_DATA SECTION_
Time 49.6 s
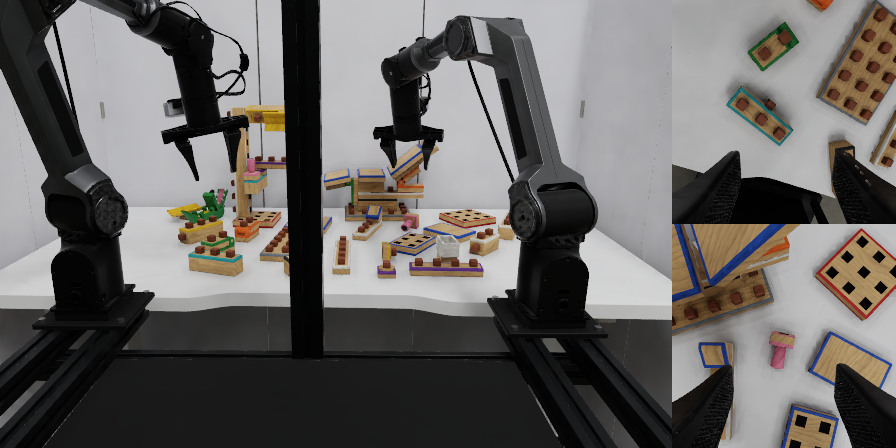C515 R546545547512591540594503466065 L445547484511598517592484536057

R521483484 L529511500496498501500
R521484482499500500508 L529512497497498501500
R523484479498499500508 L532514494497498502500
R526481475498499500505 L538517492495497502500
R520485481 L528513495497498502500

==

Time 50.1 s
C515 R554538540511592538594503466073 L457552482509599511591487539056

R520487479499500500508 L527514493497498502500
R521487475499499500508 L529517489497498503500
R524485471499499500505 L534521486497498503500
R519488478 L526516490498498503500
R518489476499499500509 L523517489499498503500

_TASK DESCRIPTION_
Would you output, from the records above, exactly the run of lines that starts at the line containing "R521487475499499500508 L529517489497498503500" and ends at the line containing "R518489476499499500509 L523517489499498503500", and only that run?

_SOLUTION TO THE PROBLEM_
R521487475499499500508 L529517489497498503500
R524485471499499500505 L534521486497498503500
R519488478 L526516490498498503500
R518489476499499500509 L523517489499498503500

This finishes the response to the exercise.